The highly polarized electron distribution of DNA enables a much stronger Li+–dipole interaction than that of BA or conventional ether solvents. This effect is quantitatively reflected in the density functional theory (DFT)-calculated induced dipole moments of Li+-coordinated molecules (Fig. 1d). Upon binding with a single Li+, 1,3-dioxolane (DOL), 1,2-dimethoxyethane (DME) and BA exhibit induced dipole moments of 1.49, 1.85, and 2.02 debye, respectively, whereas DNA reaches a significantly larger value of 4.36 debye. These results indicate that DNA can effectively dominate the interfacial solvation environment, partially replacing solvent molecules in the primary solvation shell and facilitating fast Li+ transport at the LATSP surface. DFT calculations further reveal the energetic preference for Li+ adsorption on the LATSP@DNA interface. Compared with Li+ binding on the pristine LATSP surface (−3.22 eV), Li+ coordination to the –NO2 group of DNA exhibits a significantly more negative binding energy (−3.77 eV) (Fig. 1e), indicating stronger ion–dipole interactions and a thermodynamically favored interfacial migration pathway. This strengthened interaction provides a molecular driving force for rapid interfacial Li+ transport and contributes to uniform ion flux distribution during cycling.
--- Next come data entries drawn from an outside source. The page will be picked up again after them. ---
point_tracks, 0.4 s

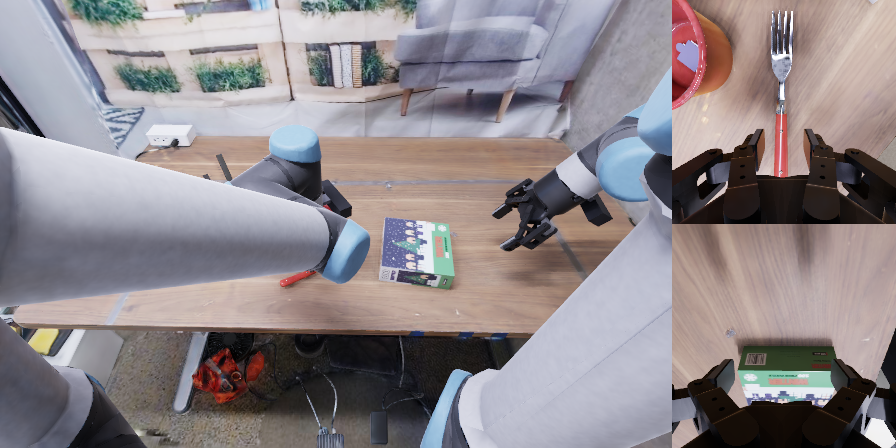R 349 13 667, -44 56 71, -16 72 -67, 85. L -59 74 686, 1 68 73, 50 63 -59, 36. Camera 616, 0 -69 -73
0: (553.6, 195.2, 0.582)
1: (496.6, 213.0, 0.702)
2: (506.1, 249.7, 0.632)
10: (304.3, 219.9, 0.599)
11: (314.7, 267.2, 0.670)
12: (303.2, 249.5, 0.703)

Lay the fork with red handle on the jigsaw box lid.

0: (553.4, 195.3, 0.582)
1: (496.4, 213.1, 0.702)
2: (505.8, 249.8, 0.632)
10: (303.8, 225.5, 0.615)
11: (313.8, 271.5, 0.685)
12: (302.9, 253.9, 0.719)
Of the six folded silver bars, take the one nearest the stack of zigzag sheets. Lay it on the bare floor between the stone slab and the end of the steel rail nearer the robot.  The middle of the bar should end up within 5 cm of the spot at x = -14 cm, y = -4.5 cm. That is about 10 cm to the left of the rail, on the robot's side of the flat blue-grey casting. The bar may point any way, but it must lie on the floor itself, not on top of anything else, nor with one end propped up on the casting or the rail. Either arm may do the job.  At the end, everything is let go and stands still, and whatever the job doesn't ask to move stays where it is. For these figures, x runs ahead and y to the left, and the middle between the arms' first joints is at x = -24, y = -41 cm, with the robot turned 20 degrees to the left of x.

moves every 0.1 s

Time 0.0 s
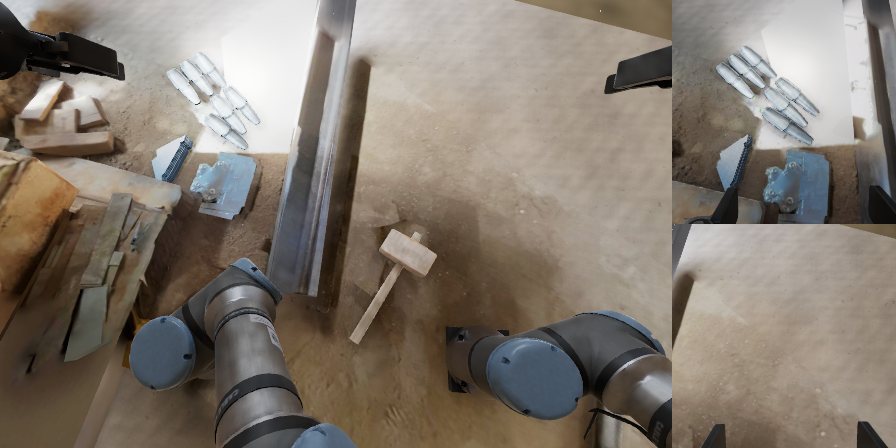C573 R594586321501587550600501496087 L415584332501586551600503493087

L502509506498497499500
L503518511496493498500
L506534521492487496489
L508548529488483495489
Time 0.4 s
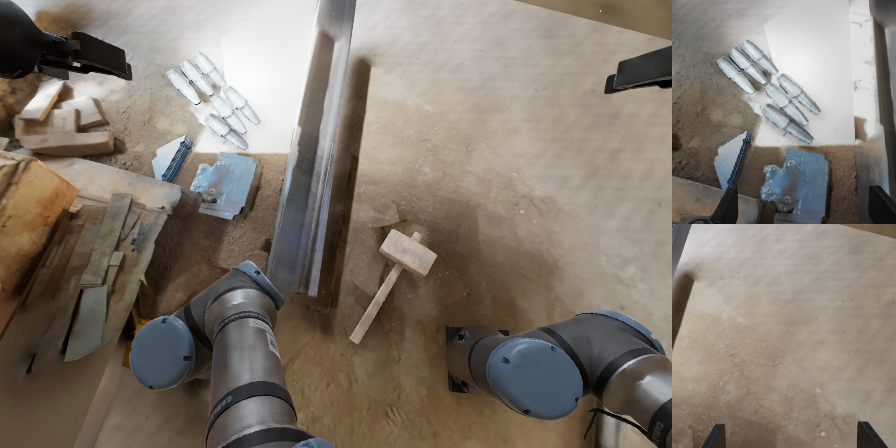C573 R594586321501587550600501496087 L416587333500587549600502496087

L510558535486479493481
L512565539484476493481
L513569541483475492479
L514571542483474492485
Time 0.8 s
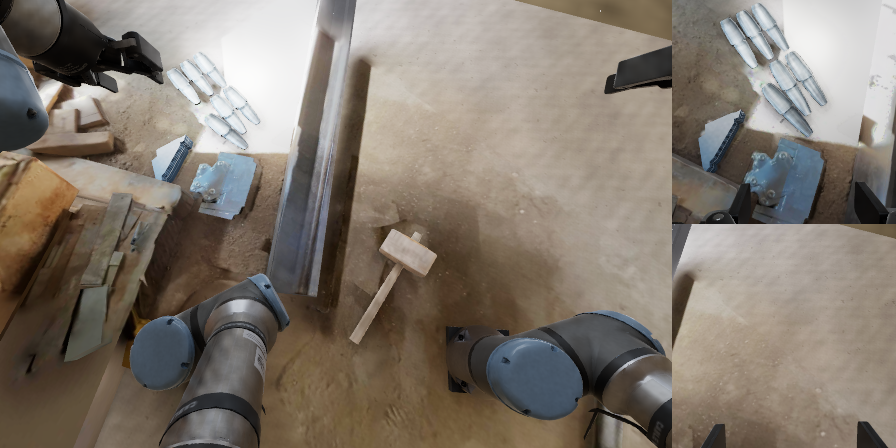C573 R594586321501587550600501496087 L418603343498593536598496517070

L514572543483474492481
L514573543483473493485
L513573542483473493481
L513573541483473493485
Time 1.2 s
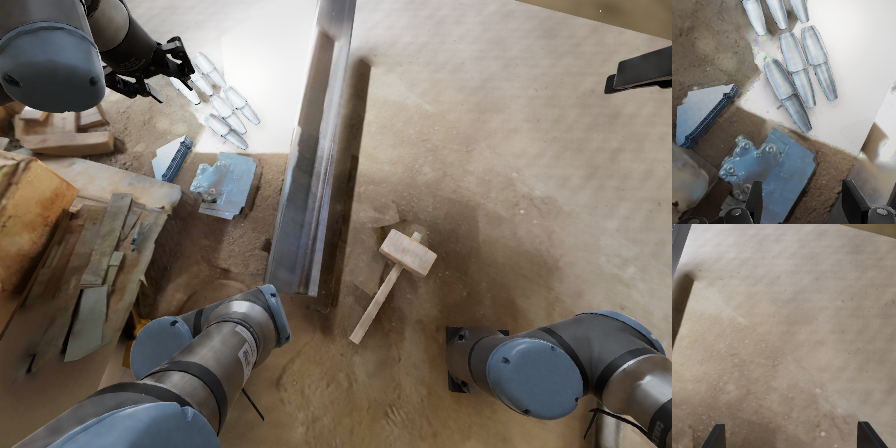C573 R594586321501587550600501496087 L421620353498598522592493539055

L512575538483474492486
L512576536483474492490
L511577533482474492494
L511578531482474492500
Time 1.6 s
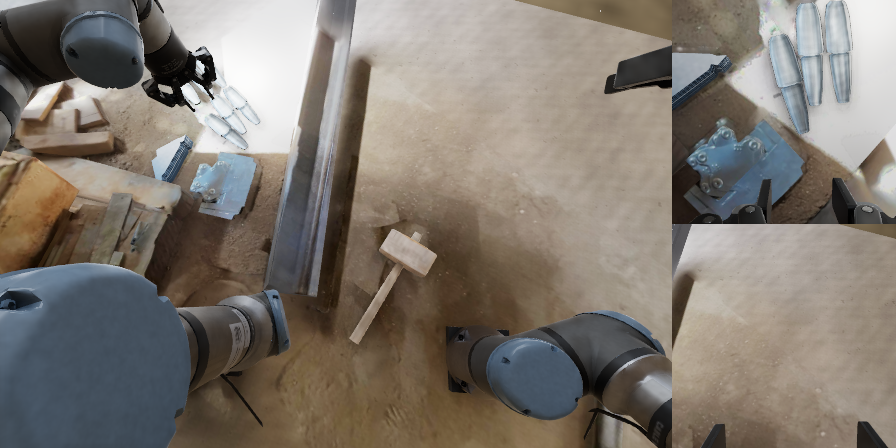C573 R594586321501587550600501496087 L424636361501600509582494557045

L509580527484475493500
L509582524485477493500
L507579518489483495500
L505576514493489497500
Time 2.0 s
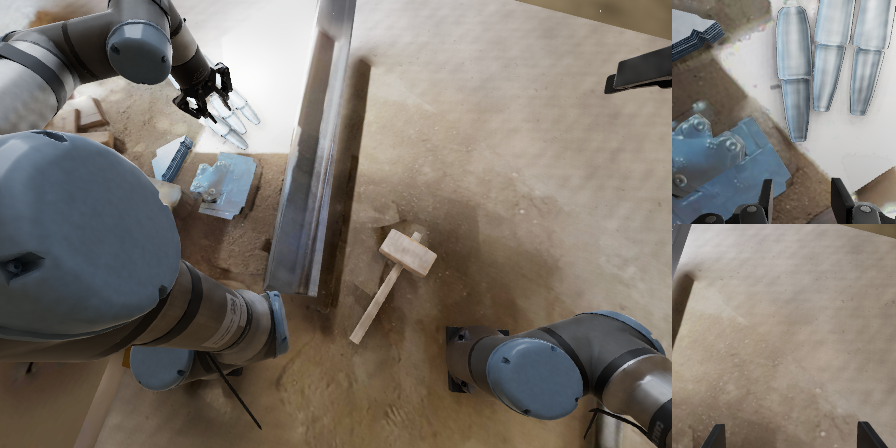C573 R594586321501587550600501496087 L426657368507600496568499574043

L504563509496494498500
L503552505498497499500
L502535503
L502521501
The ion-transport properties obtained from experimental characterization corroborate the theoretical predictions. The PP@LATSP@DNA (PPLD) separator was fabricated through a facile, scalable process compatible with industrial production, yielding a uniform ∼2 µm LATSP@DNA coating on the PP substrate (Fig. S2 and S3). XPS analysis confirms the successful grafting of DNA—evidenced by O–C[double bond, length as m-dash]O, C–F, and –NO2 signals—demonstrating effective molecular modification of the LATSP surface (Fig. S4). As shown in Fig. 1f (detailed values are listed in Table S1), the pristine PP and PP@LATSP (PPL) separators exhibit ionic conductivities of 0.308 and 0.359 mS cm−1, respectively, whereas PPLD reaches 0.517 mS cm−1 with an elevated tLi+ of 0.646 (vs. 0.371 for PP and 0.415 for PPL). To decouple bulk transport in ceramic electrolytes, PP@Al2O3 (PPA) separator was examined. Although PPA shows lower conductivity (0.243 mS cm−1), PP@Al2O3@DNA (PPAD) separator increases this value to 0.411 mS cm−1, confirming that DNA universally enhances Li+ transport at ceramic/liquid electrolyte interfaces. In contrast, PP@LATSP@BA (PPLB) separator delivers only 0.227 mS cm−1, a tLi+ of 0.297, and a Li+ conductivity of 0.067 mS cm−1, highlighting the superiority of the high-dipole DNA molecule. Among all samples, PPLD achieves the highest Li+ conductivity of 0.334 mS cm−1, highlighting its strong ion–dipole interaction capability and superior interfacial regulation efficacy. EIS measurements were conducted on SS‖SS symmetric cells using PPL and PPLD separators from 30 °C to 70 °C, and the activation energy (Ea) was calculated from the Arrhenius plots (Fig. 1g and Table S2). The PPLD separator delivers a lower activation energy (0.09 eV) than PPL (0.14 eV), indicating a reduced barrier for Li+ migration and faster interfacial transport kinetics.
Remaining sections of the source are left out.